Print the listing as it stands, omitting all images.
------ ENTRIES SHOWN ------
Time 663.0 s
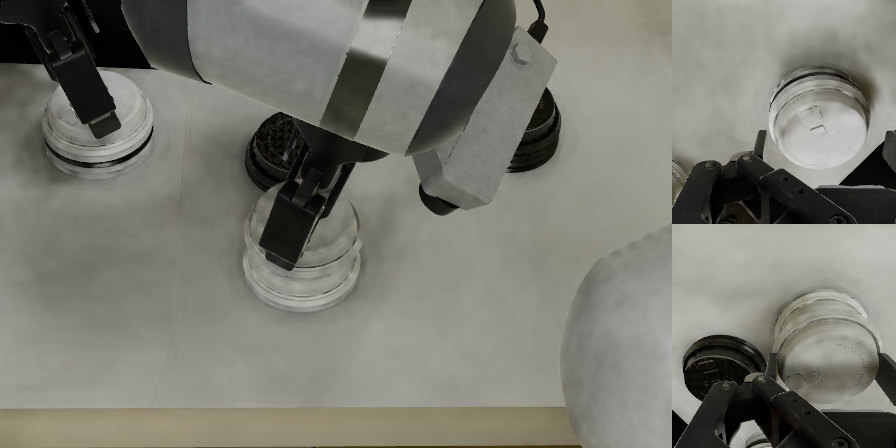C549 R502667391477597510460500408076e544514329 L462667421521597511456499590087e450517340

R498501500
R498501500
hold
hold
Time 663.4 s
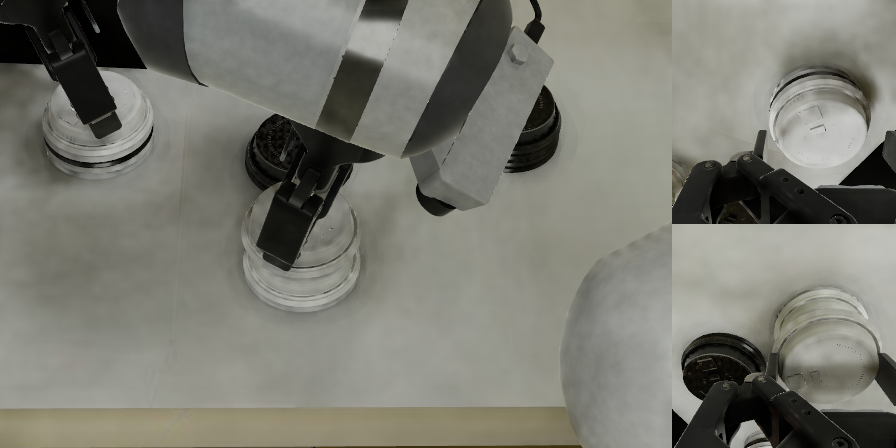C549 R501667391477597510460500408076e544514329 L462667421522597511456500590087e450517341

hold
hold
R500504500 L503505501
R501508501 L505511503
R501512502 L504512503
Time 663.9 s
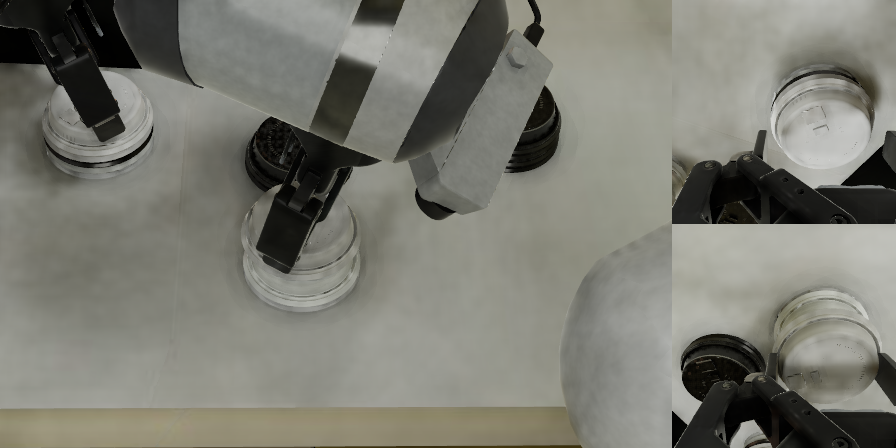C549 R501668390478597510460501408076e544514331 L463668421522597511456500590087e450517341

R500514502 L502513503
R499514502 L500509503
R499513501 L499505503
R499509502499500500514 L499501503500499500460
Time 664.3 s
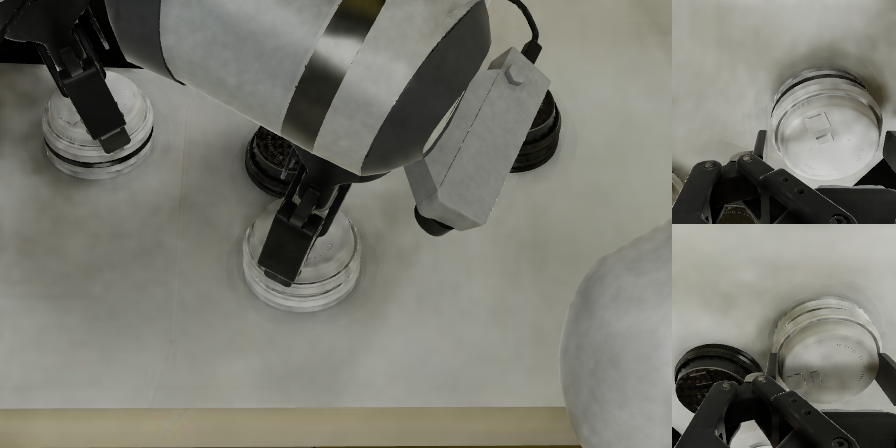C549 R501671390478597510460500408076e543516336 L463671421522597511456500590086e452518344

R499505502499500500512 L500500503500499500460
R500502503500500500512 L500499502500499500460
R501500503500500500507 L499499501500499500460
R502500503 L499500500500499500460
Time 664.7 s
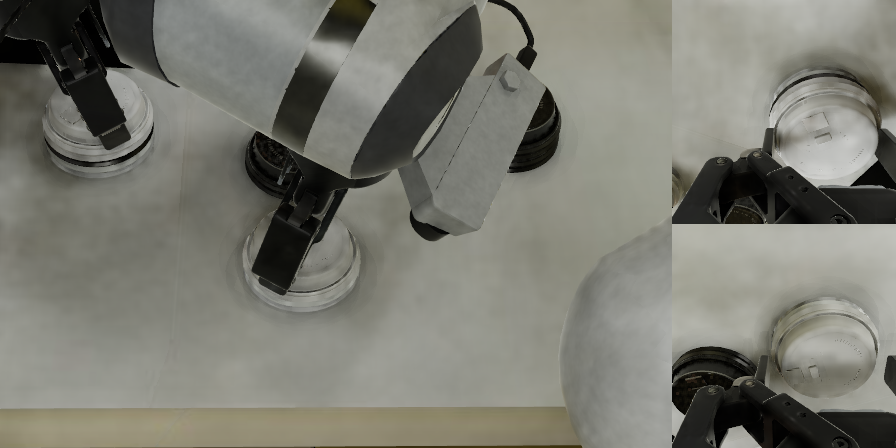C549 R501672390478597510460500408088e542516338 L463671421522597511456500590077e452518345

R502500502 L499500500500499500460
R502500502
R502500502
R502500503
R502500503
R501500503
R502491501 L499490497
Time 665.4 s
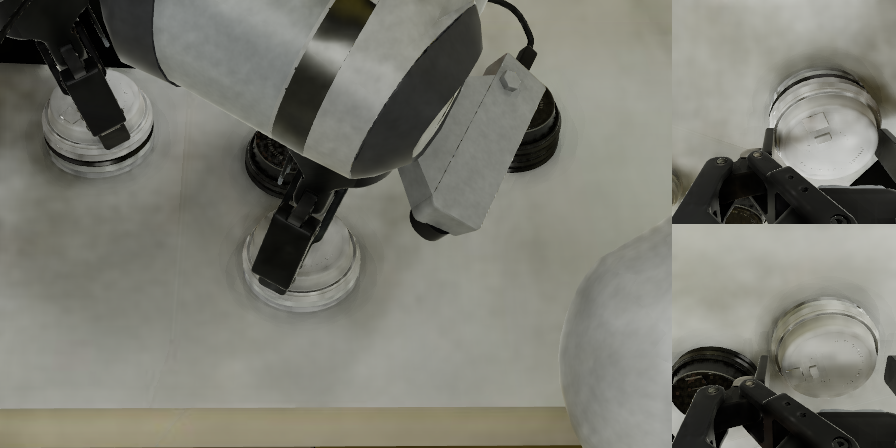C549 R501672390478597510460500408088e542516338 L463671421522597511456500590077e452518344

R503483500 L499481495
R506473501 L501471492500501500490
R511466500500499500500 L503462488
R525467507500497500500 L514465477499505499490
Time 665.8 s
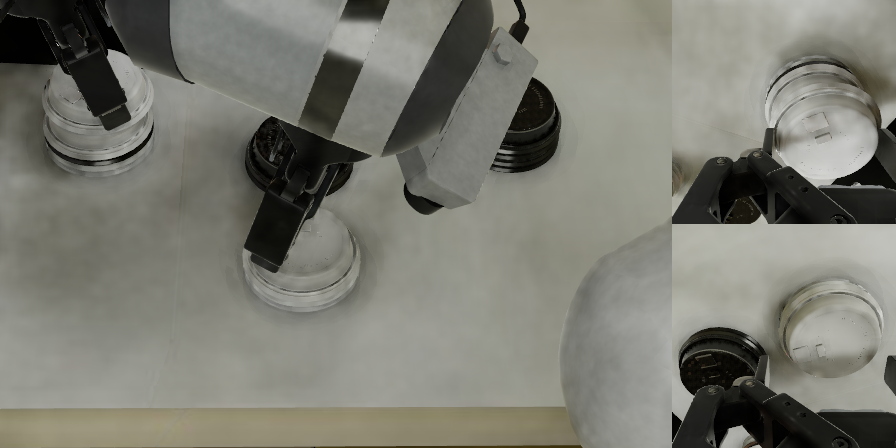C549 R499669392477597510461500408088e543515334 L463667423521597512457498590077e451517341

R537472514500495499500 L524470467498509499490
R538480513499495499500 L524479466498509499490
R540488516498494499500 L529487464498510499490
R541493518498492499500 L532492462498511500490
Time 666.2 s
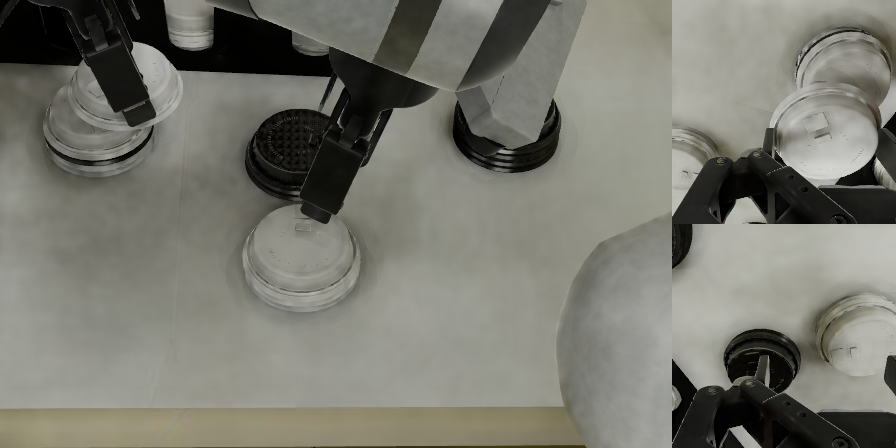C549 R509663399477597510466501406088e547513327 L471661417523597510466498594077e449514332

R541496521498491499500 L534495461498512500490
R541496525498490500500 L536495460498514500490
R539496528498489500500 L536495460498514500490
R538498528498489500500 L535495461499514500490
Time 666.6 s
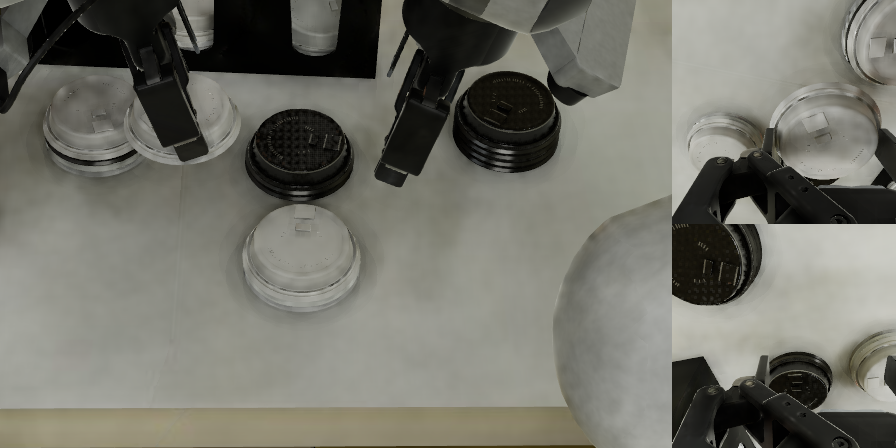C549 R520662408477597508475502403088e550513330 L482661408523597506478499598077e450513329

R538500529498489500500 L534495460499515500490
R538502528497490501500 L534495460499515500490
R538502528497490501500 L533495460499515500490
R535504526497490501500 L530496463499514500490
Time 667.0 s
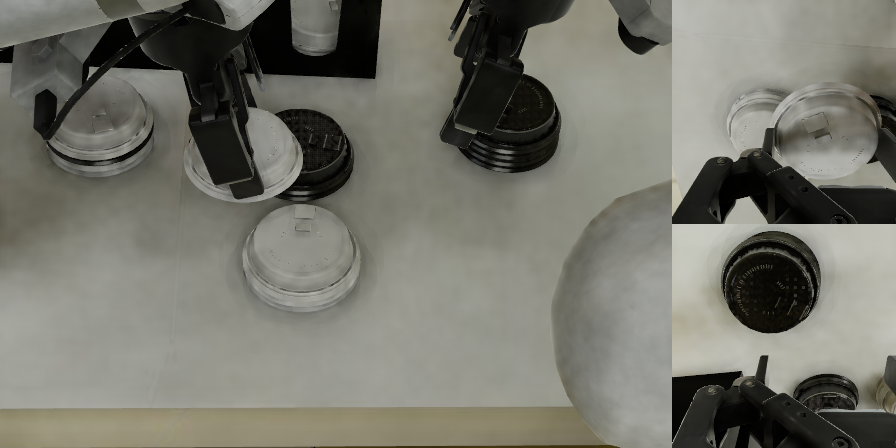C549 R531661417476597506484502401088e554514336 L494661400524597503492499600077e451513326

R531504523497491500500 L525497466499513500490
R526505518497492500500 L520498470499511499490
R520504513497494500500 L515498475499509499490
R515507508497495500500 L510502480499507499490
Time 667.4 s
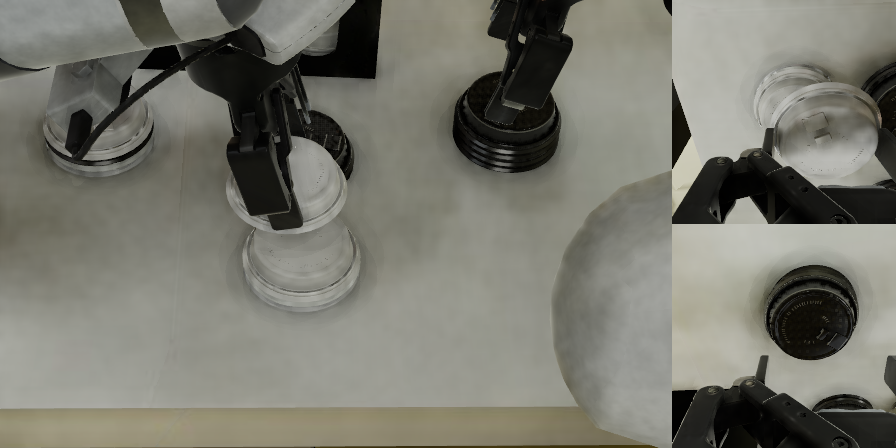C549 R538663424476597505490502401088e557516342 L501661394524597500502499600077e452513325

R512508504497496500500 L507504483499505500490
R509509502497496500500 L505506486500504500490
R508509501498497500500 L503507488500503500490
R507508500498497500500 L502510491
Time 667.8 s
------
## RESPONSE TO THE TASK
Time 663.0 s
C549 R502667391477597510460500408076e544514329 L462667421521597511456499590087e450517340

R498501500
R498501500
hold
hold
Time 663.4 s
C549 R501667391477597510460500408076e544514329 L462667421522597511456500590087e450517341

hold
hold
R500504500 L503505501
R501508501 L505511503
R501512502 L504512503
Time 663.9 s
C549 R501668390478597510460501408076e544514331 L463668421522597511456500590087e450517341

R500514502 L502513503
R499514502 L500509503
R499513501 L499505503
R499509502499500500514 L499501503500499500460
Time 664.3 s
C549 R501671390478597510460500408076e543516336 L463671421522597511456500590086e452518344

R499505502499500500512 L500500503500499500460
R500502503500500500512 L500499502500499500460
R501500503500500500507 L499499501500499500460
R502500503 L499500500500499500460
Time 664.7 s
C549 R501672390478597510460500408088e542516338 L463671421522597511456500590077e452518345

R502500502 L499500500500499500460
R502500502
R502500502
R502500503
R502500503
R501500503
R502491501 L499490497
Time 665.4 s
C549 R501672390478597510460500408088e542516338 L463671421522597511456500590077e452518344

R503483500 L499481495
R506473501 L501471492500501500490
R511466500500499500500 L503462488
R525467507500497500500 L514465477499505499490
Time 665.8 s
C549 R499669392477597510461500408088e543515334 L463667423521597512457498590077e451517341

R537472514500495499500 L524470467498509499490
R538480513499495499500 L524479466498509499490
R540488516498494499500 L529487464498510499490
R541493518498492499500 L532492462498511500490
Time 666.2 s
C549 R509663399477597510466501406088e547513327 L471661417523597510466498594077e449514332

R541496521498491499500 L534495461498512500490
R541496525498490500500 L536495460498514500490
R539496528498489500500 L536495460498514500490
R538498528498489500500 L535495461499514500490
Time 666.6 s
C549 R520662408477597508475502403088e550513330 L482661408523597506478499598077e450513329

R538500529498489500500 L534495460499515500490
R538502528497490501500 L534495460499515500490
R538502528497490501500 L533495460499515500490
R535504526497490501500 L530496463499514500490
Time 667.0 s
C549 R531661417476597506484502401088e554514336 L494661400524597503492499600077e451513326

R531504523497491500500 L525497466499513500490
R526505518497492500500 L520498470499511499490
R520504513497494500500 L515498475499509499490
R515507508497495500500 L510502480499507499490
Time 667.4 s
C549 R538663424476597505490502401088e557516342 L501661394524597500502499600077e452513325

R512508504497496500500 L507504483499505500490
R509509502497496500500 L505506486500504500490
R508509501498497500500 L503507488500503500490
R507508500498497500500 L502510491
Time 667.8 s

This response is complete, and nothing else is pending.